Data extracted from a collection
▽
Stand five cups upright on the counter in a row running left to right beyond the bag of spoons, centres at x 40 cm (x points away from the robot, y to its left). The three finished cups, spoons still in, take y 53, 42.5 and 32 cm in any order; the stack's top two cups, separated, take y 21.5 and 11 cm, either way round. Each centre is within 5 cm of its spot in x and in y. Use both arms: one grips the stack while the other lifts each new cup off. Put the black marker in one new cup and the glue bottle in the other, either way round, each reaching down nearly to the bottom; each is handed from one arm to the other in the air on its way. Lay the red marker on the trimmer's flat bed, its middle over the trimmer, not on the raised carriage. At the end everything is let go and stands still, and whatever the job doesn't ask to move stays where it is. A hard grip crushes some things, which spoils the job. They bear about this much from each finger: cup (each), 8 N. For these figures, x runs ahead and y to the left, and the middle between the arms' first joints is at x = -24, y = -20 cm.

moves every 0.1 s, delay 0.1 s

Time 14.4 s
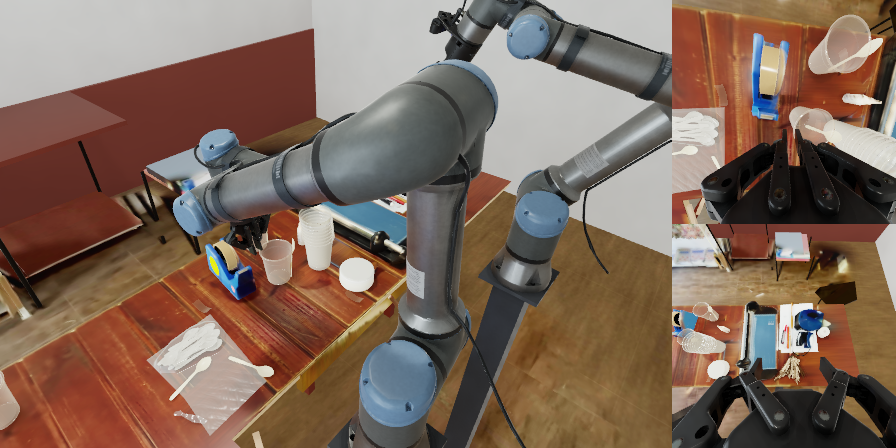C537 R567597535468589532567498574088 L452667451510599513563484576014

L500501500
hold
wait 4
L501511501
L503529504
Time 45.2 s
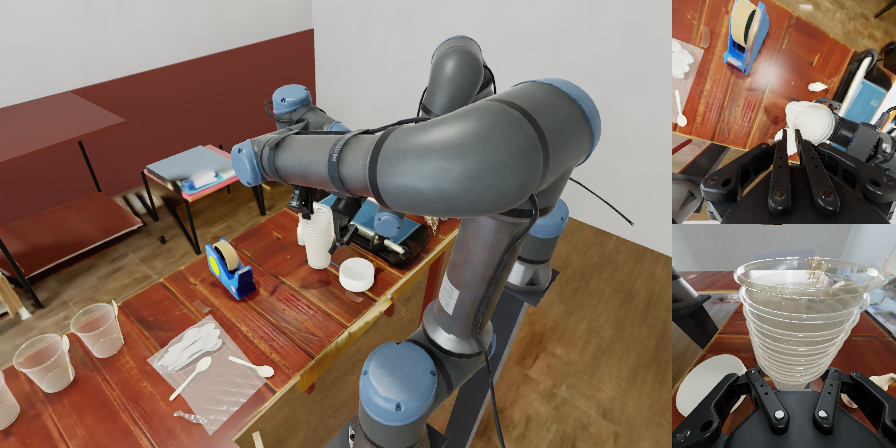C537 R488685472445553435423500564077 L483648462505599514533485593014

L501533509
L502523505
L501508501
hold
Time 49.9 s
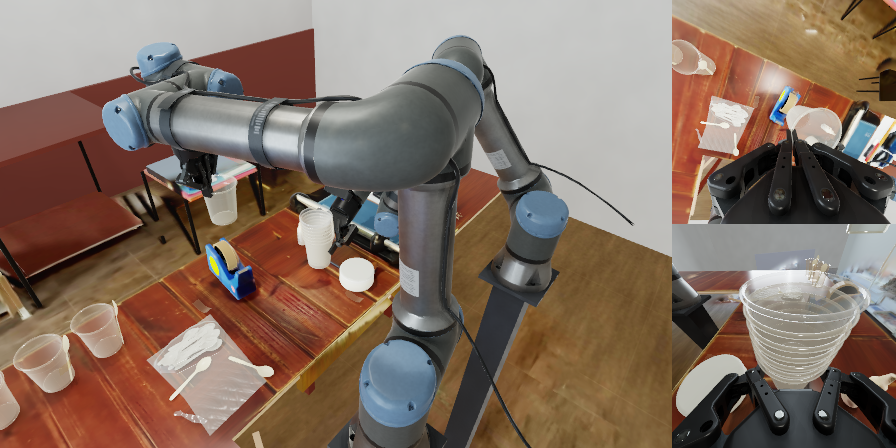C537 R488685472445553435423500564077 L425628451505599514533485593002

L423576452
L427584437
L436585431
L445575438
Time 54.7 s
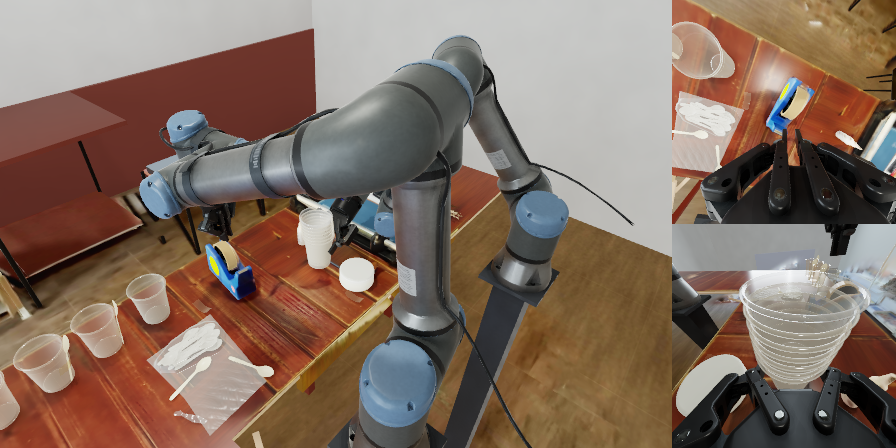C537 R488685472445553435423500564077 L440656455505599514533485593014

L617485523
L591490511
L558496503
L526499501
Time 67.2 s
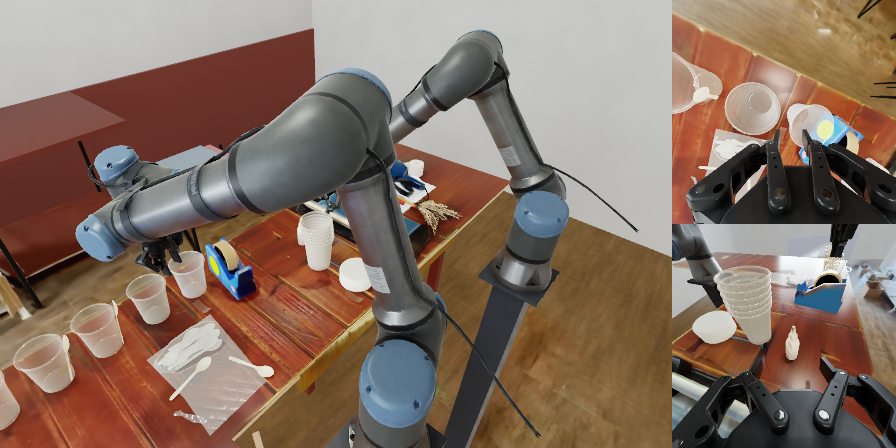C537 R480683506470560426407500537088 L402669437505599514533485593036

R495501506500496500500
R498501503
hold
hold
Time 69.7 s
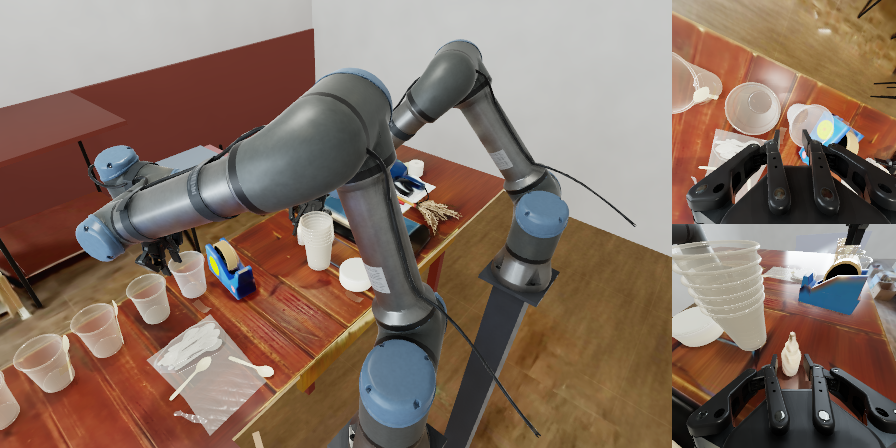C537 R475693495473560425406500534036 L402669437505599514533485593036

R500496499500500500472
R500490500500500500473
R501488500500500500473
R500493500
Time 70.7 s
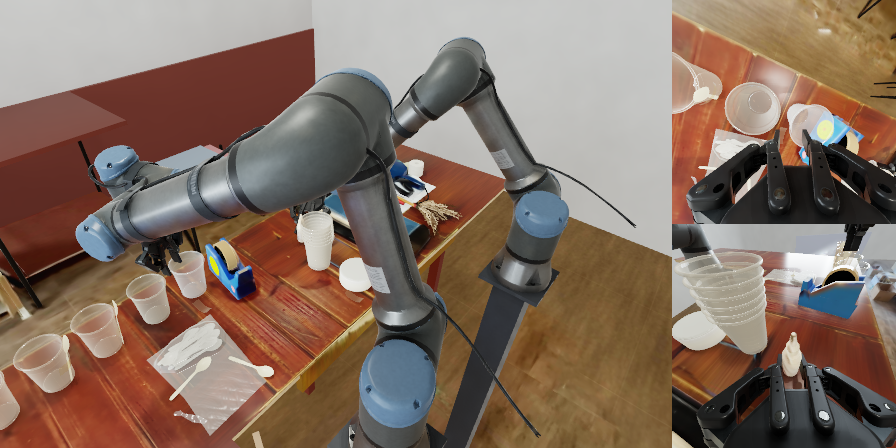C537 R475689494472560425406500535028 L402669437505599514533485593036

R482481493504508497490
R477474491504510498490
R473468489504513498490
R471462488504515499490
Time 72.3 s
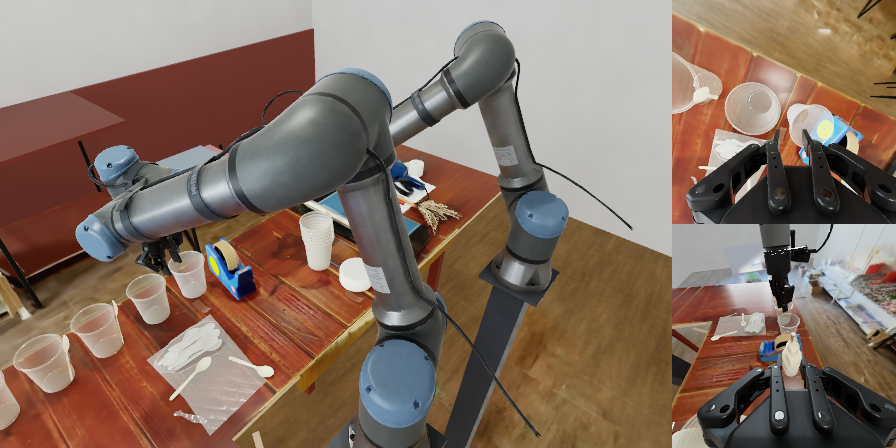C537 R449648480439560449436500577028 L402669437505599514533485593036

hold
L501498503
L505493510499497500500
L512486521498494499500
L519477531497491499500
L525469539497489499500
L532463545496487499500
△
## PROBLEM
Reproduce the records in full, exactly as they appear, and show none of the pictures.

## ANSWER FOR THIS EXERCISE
Stand five cups upright on the counter in a row running left to right beyond the bag of spoons, centres at x 40 cm (x points away from the robot, y to its left). The three finished cups, spoons still in, take y 53, 42.5 and 32 cm in any order; the stack's top two cups, separated, take y 21.5 and 11 cm, either way round. Each centre is within 5 cm of its spot in x and in y. Use both arms: one grips the stack while the other lifts each new cup off. Put the black marker in one new cup and the glue bottle in the other, either way round, each reaching down nearly to the bottom; each is handed from one arm to the other in the air on its way. Lay the red marker on the trimmer's flat bed, its middle over the trimmer, not on the raised carriage. At the end everything is let go and stands still, and whatever the job doesn't ask to move stays where it is. A hard grip crushes some things, which spoils the job. They bear about this much from each finger: cup (each), 8 N. For these figures, x runs ahead and y to the left, and the middle between the arms' first joints is at x = -24, y = -20 cm.

moves every 0.1 s, delay 0.1 s

Time 14.4 s
C537 R567597535468589532567498574088 L452667451510599513563484576014

L500501500
hold
wait 4
L501511501
L503529504
Time 45.2 s
C537 R488685472445553435423500564077 L483648462505599514533485593014

L501533509
L502523505
L501508501
hold
Time 49.9 s
C537 R488685472445553435423500564077 L425628451505599514533485593002

L423576452
L427584437
L436585431
L445575438
Time 54.7 s
C537 R488685472445553435423500564077 L440656455505599514533485593014

L617485523
L591490511
L558496503
L526499501
Time 67.2 s
C537 R480683506470560426407500537088 L402669437505599514533485593036

R495501506500496500500
R498501503
hold
hold
Time 69.7 s
C537 R475693495473560425406500534036 L402669437505599514533485593036

R500496499500500500472
R500490500500500500473
R501488500500500500473
R500493500
Time 70.7 s
C537 R475689494472560425406500535028 L402669437505599514533485593036

R482481493504508497490
R477474491504510498490
R473468489504513498490
R471462488504515499490
Time 72.3 s
C537 R449648480439560449436500577028 L402669437505599514533485593036

hold
L501498503
L505493510499497500500
L512486521498494499500
L519477531497491499500
L525469539497489499500
L532463545496487499500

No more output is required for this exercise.